Treating errors as the signal rather than noise

Humans aren’t perfect – and neither are our brains. When solving problems, we often make mistakes or estimate an answer that’s good enough, but not exact. Typical methods to understanding cognition ignore these errors or treat them as random noise. But, in a recent article published in the Psychonomic Society journal Psychonomic Bulletin & Review, researchers propose that understanding errors can be key to understanding how people are solving problems.  

Sundh Figure 1
Red neon error sign. Source: Florent Darrault (CC BY-SA 2.0)

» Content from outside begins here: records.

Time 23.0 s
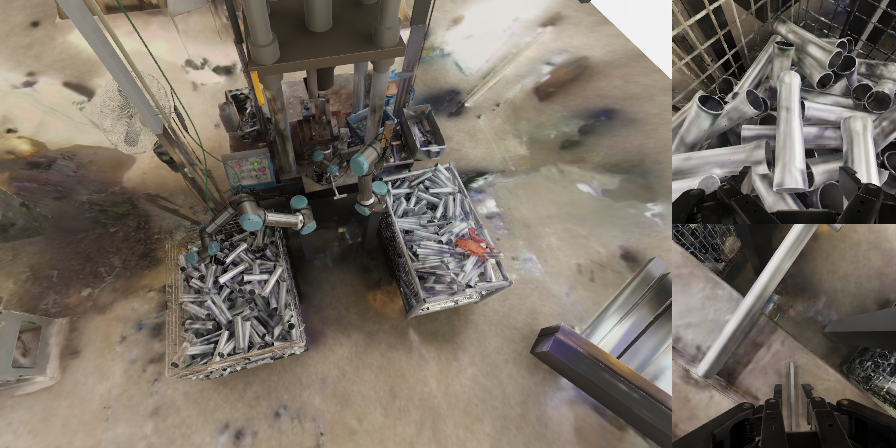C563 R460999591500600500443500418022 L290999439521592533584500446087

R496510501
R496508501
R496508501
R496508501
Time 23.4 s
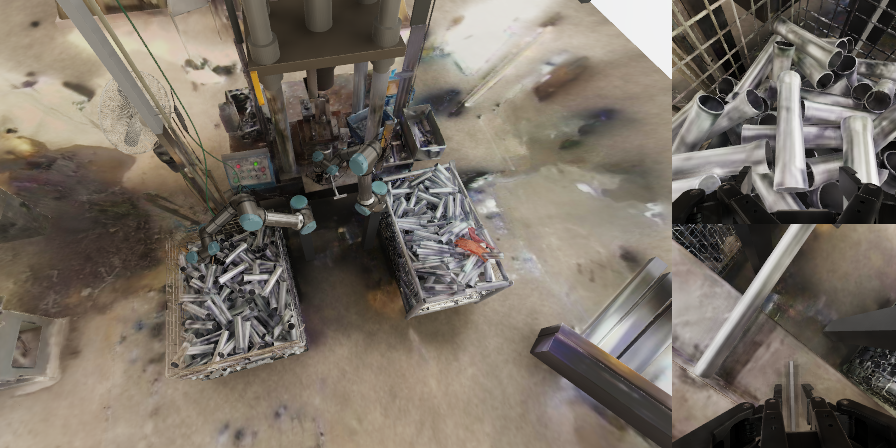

The researchers, Joakim SundhAugust CollsiӧӧPhillip Millroth and Peter Juslin (pictured below), build upon Egon Brunswik’s 1957’s definitions of intuitive and analytic cognitive processes. In Brunswik’s model, Intuition processes are noisy and inexact – errors are common, but typically small. The errors occur due to inherent noisiness of perception or estimation. In contrast, Analysis processes are exact and typically error-free. However, when errors do occur, they are large because they arise from misunderstanding the problem or using the wrong rule.  

Sundh Figure 2

For example, imagine you are asked to calculate the area represented by the three different shapes in the image below. For one problem (A), you’re given the exact height and width of a right-angled triangle. For another problem (B), you’re trying to calculate the area of the same triangle, but you have to guess the height and width. Finally, in the third problem (C), both the exact shape and size is unknown. 

Sundh Figure 3
Three types of area problems

Assuming you remember how to calculate the area of a triangle (unlike me ?, apparently Area = (width*height)/2), your answers to problem type A are likely to be exactly correct. Any errors you make will be large and due to arithmetic errors. According to Brunkswik, you’d be using Analysis. However, when calculating the area of the irregular blob, your answers will be imprecise and noisy due to your use of Intuition processes. Finally, when solving the middle problems, you’d likely use a mix of both processes. Your estimation of the width and height will be noisy (Intuition), but your calculation of the area using those estimates will be exact (Analysis). And that’s exactly what you see in the actual error distributions from real participants below. 

Sundh Figure 4
Histogram of the error distributions for area tasks

Sundh and colleagues developed the Precise/Not Precise (PNP) model to identify these cognitive processes from error distributions. The model assumes that Intuition responses are sampled a homogeneous error distribution. In contrast, Analysis responses are sampled from a heterogeneous distribution (error-free and erroneous responses). The key parameter from the resulting model is λ or the probability that an error will occur. When using Intuition, λ = 1. All of the responses are imprecise. However, when using Analysis, λ will be small. Most answers are exactly correct. 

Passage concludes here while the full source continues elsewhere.